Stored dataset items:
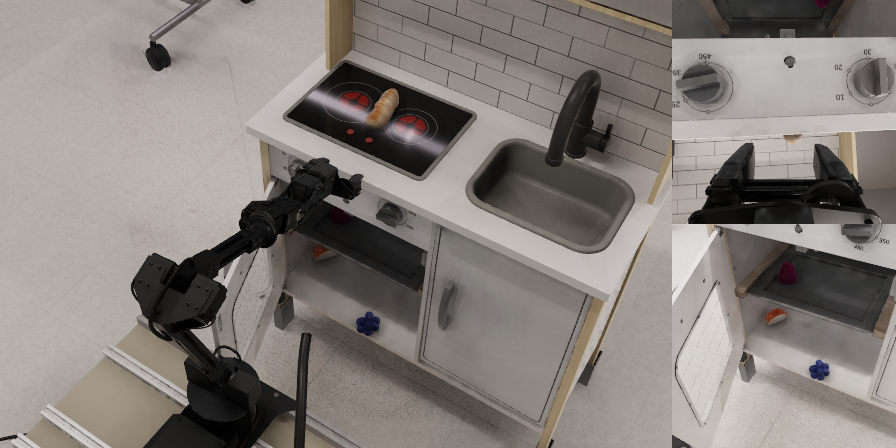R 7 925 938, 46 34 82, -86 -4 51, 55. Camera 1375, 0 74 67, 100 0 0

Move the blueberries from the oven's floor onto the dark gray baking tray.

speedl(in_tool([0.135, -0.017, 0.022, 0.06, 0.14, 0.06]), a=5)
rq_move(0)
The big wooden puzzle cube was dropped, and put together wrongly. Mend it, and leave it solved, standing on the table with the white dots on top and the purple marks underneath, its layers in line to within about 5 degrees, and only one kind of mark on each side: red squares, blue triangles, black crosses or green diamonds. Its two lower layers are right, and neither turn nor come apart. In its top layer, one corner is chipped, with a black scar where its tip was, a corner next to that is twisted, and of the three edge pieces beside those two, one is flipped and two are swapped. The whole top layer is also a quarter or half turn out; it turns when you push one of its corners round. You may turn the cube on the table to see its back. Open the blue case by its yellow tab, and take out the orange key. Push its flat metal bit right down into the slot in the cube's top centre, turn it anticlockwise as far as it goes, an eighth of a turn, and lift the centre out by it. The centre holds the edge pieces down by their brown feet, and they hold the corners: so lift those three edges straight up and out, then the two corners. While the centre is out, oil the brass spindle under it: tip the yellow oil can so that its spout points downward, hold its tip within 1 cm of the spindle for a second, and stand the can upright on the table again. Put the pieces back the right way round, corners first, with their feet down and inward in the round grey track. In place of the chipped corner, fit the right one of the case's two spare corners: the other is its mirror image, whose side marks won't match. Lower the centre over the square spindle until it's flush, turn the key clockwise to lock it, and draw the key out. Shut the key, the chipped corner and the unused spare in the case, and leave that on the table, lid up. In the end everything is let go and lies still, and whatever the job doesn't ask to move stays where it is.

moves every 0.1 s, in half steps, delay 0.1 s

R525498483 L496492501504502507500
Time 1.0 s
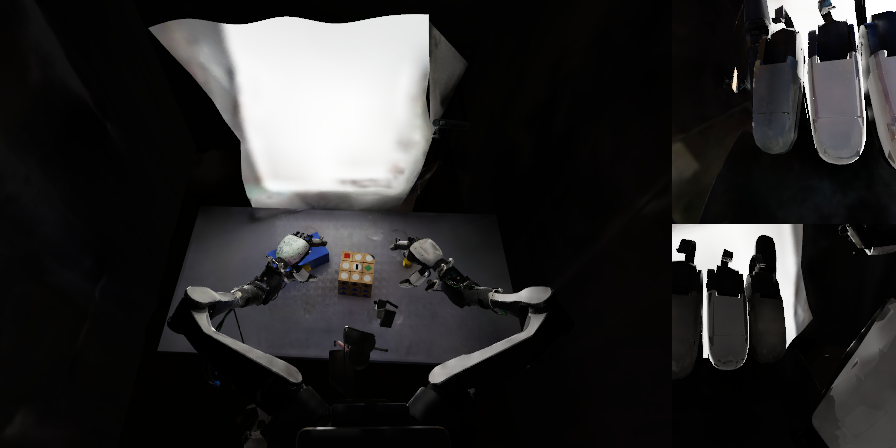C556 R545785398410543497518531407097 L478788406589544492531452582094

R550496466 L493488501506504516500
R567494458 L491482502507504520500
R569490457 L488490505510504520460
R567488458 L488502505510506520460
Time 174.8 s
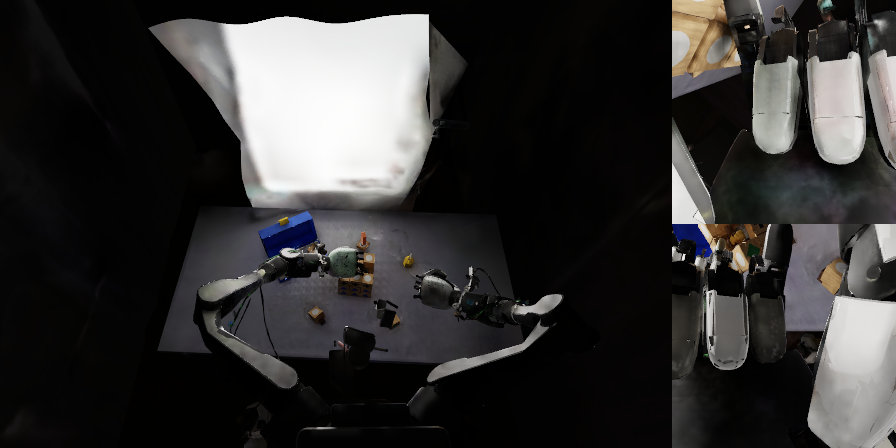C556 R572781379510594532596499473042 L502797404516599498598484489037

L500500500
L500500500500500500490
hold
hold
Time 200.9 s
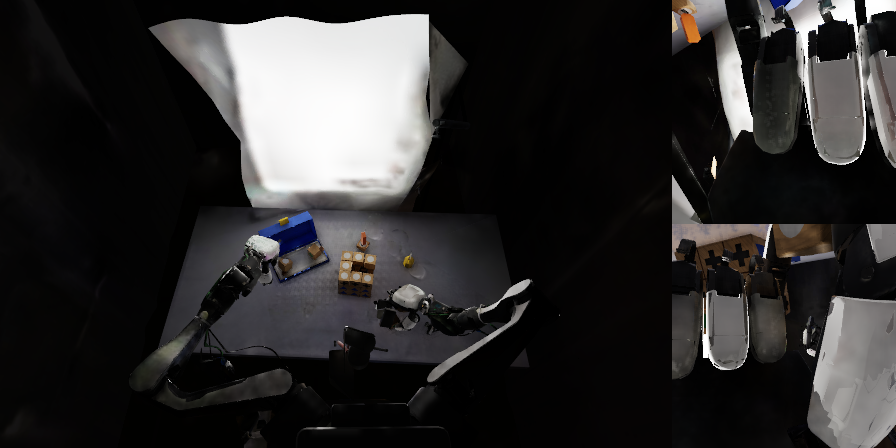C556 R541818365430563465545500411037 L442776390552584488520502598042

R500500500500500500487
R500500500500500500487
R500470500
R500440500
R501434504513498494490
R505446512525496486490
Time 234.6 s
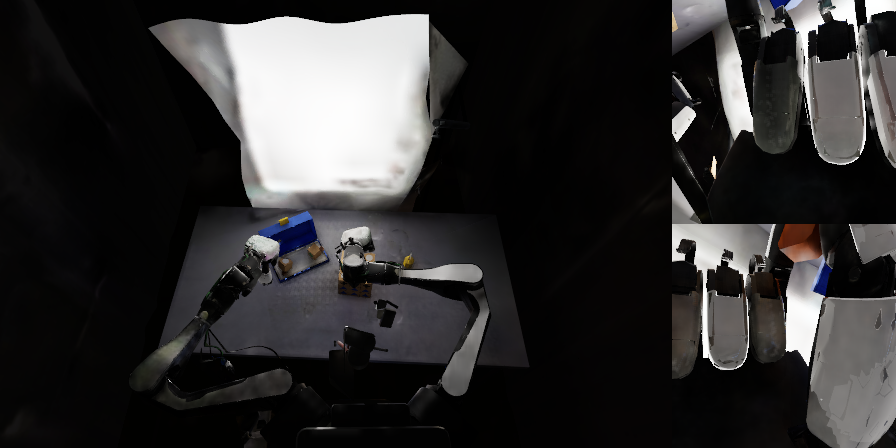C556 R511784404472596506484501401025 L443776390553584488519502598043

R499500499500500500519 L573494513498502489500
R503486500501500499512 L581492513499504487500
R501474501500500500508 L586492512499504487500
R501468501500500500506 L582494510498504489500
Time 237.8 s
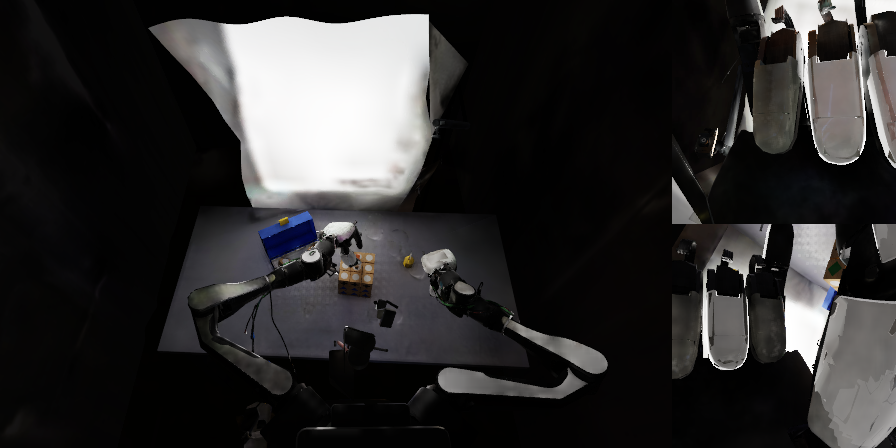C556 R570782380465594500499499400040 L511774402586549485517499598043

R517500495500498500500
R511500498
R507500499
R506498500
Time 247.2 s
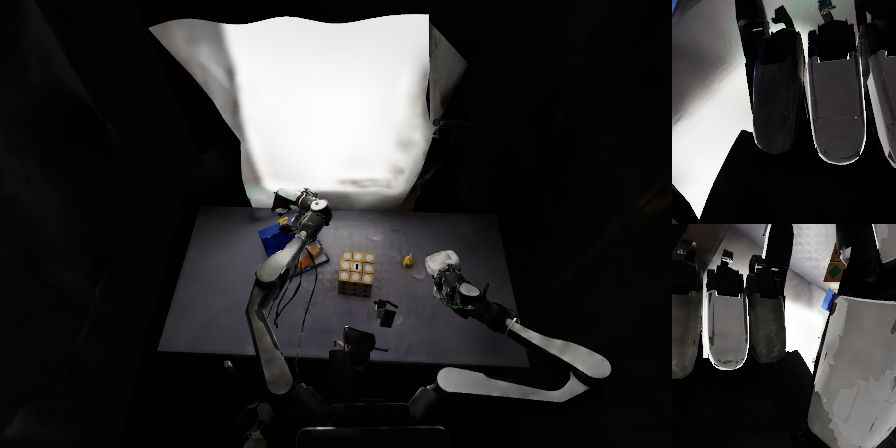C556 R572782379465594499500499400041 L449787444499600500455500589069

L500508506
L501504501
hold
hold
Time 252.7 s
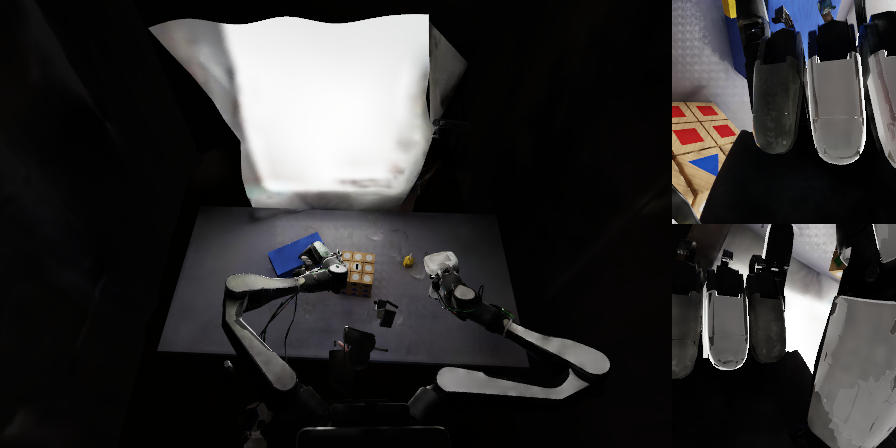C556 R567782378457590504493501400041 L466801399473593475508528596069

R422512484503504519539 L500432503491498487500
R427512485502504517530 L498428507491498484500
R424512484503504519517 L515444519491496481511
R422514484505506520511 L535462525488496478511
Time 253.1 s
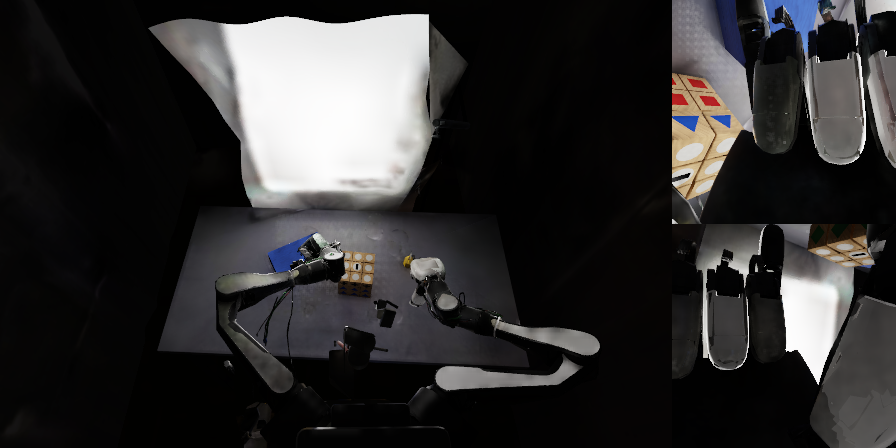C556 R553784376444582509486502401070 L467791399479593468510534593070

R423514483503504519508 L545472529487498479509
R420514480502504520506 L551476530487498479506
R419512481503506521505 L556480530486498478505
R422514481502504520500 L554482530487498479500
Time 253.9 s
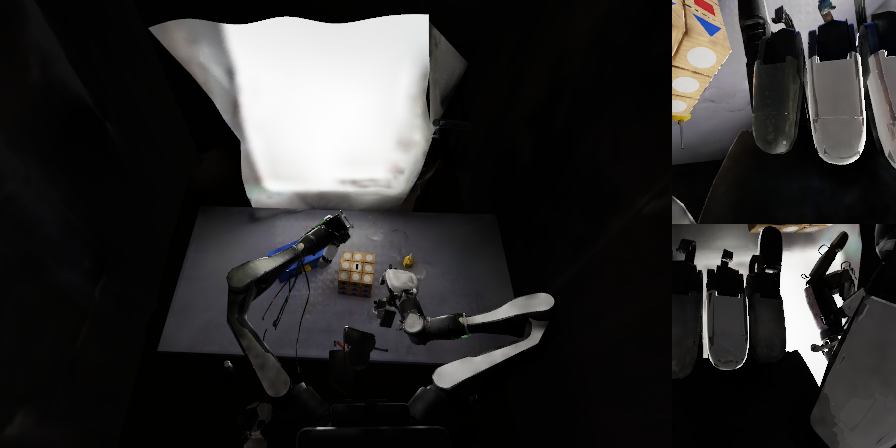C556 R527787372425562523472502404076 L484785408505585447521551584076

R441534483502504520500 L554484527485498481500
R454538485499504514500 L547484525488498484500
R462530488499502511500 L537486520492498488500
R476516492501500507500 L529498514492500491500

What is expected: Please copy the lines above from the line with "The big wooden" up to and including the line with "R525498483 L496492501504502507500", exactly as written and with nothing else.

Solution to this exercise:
The big wooden puzzle cube was dropped, and put together wrongly. Mend it, and leave it solved, standing on the table with the white dots on top and the purple marks underneath, its layers in line to within about 5 degrees, and only one kind of mark on each side: red squares, blue triangles, black crosses or green diamonds. Its two lower layers are right, and neither turn nor come apart. In its top layer, one corner is chipped, with a black scar where its tip was, a corner next to that is twisted, and of the three edge pieces beside those two, one is flipped and two are swapped. The whole top layer is also a quarter or half turn out; it turns when you push one of its corners round. You may turn the cube on the table to see its back. Open the blue case by its yellow tab, and take out the orange key. Push its flat metal bit right down into the slot in the cube's top centre, turn it anticlockwise as far as it goes, an eighth of a turn, and lift the centre out by it. The centre holds the edge pieces down by their brown feet, and they hold the corners: so lift those three edges straight up and out, then the two corners. While the centre is out, oil the brass spindle under it: tip the yellow oil can so that its spout points downward, hold its tip within 1 cm of the spindle for a second, and stand the can upright on the table again. Put the pieces back the right way round, corners first, with their feet down and inward in the round grey track. In place of the chipped corner, fit the right one of the case's two spare corners: the other is its mirror image, whose side marks won't match. Lower the centre over the square spindle until it's flush, turn the key clockwise to lock it, and draw the key out. Shut the key, the chipped corner and the unused spare in the case, and leave that on the table, lid up. In the end everything is let go and lies still, and whatever the job doesn't ask to move stays where it is.

moves every 0.1 s, in half steps, delay 0.1 s

R525498483 L496492501504502507500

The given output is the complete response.